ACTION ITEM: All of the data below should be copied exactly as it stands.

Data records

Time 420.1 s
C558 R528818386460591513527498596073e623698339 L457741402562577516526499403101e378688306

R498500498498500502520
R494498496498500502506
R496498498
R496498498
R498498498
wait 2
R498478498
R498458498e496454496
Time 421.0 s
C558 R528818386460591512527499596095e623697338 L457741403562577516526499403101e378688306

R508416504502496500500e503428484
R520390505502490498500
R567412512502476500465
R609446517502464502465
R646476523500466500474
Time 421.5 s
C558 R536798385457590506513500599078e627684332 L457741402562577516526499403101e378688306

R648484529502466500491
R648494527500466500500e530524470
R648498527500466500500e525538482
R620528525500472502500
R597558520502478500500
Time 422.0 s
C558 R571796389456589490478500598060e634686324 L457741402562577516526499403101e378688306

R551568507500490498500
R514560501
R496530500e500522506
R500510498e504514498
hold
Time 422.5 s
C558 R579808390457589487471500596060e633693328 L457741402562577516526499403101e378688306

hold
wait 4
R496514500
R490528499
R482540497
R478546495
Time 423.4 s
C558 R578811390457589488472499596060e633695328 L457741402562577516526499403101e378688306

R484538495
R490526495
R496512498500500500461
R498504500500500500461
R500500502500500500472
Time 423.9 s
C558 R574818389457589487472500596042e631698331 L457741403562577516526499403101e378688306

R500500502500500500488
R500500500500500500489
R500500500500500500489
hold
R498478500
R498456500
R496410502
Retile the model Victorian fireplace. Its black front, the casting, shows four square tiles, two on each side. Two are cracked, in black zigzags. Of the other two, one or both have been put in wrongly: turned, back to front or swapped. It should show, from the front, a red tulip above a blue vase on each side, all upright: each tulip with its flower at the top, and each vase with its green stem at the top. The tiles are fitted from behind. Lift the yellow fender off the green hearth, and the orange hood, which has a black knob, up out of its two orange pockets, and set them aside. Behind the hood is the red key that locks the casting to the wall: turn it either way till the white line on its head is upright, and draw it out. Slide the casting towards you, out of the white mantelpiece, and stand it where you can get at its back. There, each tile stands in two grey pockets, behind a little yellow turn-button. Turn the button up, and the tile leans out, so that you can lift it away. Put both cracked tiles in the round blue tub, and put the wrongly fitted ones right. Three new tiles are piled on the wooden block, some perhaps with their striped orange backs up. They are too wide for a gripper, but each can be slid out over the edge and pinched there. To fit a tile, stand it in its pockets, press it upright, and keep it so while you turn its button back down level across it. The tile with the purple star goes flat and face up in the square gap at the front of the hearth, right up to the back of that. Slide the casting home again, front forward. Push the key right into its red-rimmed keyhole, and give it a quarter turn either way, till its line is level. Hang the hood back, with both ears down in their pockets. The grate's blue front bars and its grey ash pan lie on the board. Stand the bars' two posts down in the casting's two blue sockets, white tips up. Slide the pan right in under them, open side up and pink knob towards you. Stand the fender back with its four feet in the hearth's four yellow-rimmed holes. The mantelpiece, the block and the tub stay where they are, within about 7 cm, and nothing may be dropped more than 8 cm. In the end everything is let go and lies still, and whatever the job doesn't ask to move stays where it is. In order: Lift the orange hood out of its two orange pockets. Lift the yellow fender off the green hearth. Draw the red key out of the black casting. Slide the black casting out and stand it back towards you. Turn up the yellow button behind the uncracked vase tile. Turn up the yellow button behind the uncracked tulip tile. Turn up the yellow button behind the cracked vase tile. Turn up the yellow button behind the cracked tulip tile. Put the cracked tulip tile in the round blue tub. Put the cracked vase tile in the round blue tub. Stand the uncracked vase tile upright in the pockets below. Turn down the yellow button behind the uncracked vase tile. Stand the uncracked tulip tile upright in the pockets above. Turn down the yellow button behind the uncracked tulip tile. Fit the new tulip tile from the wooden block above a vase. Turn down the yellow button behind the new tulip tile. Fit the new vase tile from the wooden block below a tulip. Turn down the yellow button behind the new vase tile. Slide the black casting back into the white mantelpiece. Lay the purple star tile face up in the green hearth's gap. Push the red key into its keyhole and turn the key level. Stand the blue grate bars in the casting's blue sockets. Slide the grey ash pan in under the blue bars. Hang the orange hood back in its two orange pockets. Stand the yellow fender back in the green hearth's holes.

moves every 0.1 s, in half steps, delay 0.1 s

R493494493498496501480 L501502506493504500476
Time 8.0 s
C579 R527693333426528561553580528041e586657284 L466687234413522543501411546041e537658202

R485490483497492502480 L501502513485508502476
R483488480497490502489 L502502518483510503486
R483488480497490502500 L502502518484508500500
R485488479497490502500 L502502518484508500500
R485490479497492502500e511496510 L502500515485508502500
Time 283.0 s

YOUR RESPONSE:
Time 420.1 s
C558 R528818386460591513527498596073e623698339 L457741402562577516526499403101e378688306

R498500498498500502520
R494498496498500502506
R496498498
R496498498
R498498498
wait 2
R498478498
R498458498e496454496
Time 421.0 s
C558 R528818386460591512527499596095e623697338 L457741403562577516526499403101e378688306

R508416504502496500500e503428484
R520390505502490498500
R567412512502476500465
R609446517502464502465
R646476523500466500474
Time 421.5 s
C558 R536798385457590506513500599078e627684332 L457741402562577516526499403101e378688306

R648484529502466500491
R648494527500466500500e530524470
R648498527500466500500e525538482
R620528525500472502500
R597558520502478500500
Time 422.0 s
C558 R571796389456589490478500598060e634686324 L457741402562577516526499403101e378688306

R551568507500490498500
R514560501
R496530500e500522506
R500510498e504514498
hold
Time 422.5 s
C558 R579808390457589487471500596060e633693328 L457741402562577516526499403101e378688306

hold
wait 4
R496514500
R490528499
R482540497
R478546495
Time 423.4 s
C558 R578811390457589488472499596060e633695328 L457741402562577516526499403101e378688306

R484538495
R490526495
R496512498500500500461
R498504500500500500461
R500500502500500500472
Time 423.9 s
C558 R574818389457589487472500596042e631698331 L457741403562577516526499403101e378688306

R500500502500500500488
R500500500500500500489
R500500500500500500489
hold
R498478500
R498456500
R496410502
Retile the model Victorian fireplace. Its black front, the casting, shows four square tiles, two on each side. Two are cracked, in black zigzags. Of the other two, one or both have been put in wrongly: turned, back to front or swapped. It should show, from the front, a red tulip above a blue vase on each side, all upright: each tulip with its flower at the top, and each vase with its green stem at the top. The tiles are fitted from behind. Lift the yellow fender off the green hearth, and the orange hood, which has a black knob, up out of its two orange pockets, and set them aside. Behind the hood is the red key that locks the casting to the wall: turn it either way till the white line on its head is upright, and draw it out. Slide the casting towards you, out of the white mantelpiece, and stand it where you can get at its back. There, each tile stands in two grey pockets, behind a little yellow turn-button. Turn the button up, and the tile leans out, so that you can lift it away. Put both cracked tiles in the round blue tub, and put the wrongly fitted ones right. Three new tiles are piled on the wooden block, some perhaps with their striped orange backs up. They are too wide for a gripper, but each can be slid out over the edge and pinched there. To fit a tile, stand it in its pockets, press it upright, and keep it so while you turn its button back down level across it. The tile with the purple star goes flat and face up in the square gap at the front of the hearth, right up to the back of that. Slide the casting home again, front forward. Push the key right into its red-rimmed keyhole, and give it a quarter turn either way, till its line is level. Hang the hood back, with both ears down in their pockets. The grate's blue front bars and its grey ash pan lie on the board. Stand the bars' two posts down in the casting's two blue sockets, white tips up. Slide the pan right in under them, open side up and pink knob towards you. Stand the fender back with its four feet in the hearth's four yellow-rimmed holes. The mantelpiece, the block and the tub stay where they are, within about 7 cm, and nothing may be dropped more than 8 cm. In the end everything is let go and lies still, and whatever the job doesn't ask to move stays where it is. In order: Lift the orange hood out of its two orange pockets. Lift the yellow fender off the green hearth. Draw the red key out of the black casting. Slide the black casting out and stand it back towards you. Turn up the yellow button behind the uncracked vase tile. Turn up the yellow button behind the uncracked tulip tile. Turn up the yellow button behind the cracked vase tile. Turn up the yellow button behind the cracked tulip tile. Put the cracked tulip tile in the round blue tub. Put the cracked vase tile in the round blue tub. Stand the uncracked vase tile upright in the pockets below. Turn down the yellow button behind the uncracked vase tile. Stand the uncracked tulip tile upright in the pockets above. Turn down the yellow button behind the uncracked tulip tile. Fit the new tulip tile from the wooden block above a vase. Turn down the yellow button behind the new tulip tile. Fit the new vase tile from the wooden block below a tulip. Turn down the yellow button behind the new vase tile. Slide the black casting back into the white mantelpiece. Lay the purple star tile face up in the green hearth's gap. Push the red key into its keyhole and turn the key level. Stand the blue grate bars in the casting's blue sockets. Slide the grey ash pan in under the blue bars. Hang the orange hood back in its two orange pockets. Stand the yellow fender back in the green hearth's holes.

moves every 0.1 s, in half steps, delay 0.1 s

R493494493498496501480 L501502506493504500476
Time 8.0 s
C579 R527693333426528561553580528041e586657284 L466687234413522543501411546041e537658202

R485490483497492502480 L501502513485508502476
R483488480497490502489 L502502518483510503486
R483488480497490502500 L502502518484508500500
R485488479497490502500 L502502518484508500500
R485490479497492502500e511496510 L502500515485508502500
Time 283.0 s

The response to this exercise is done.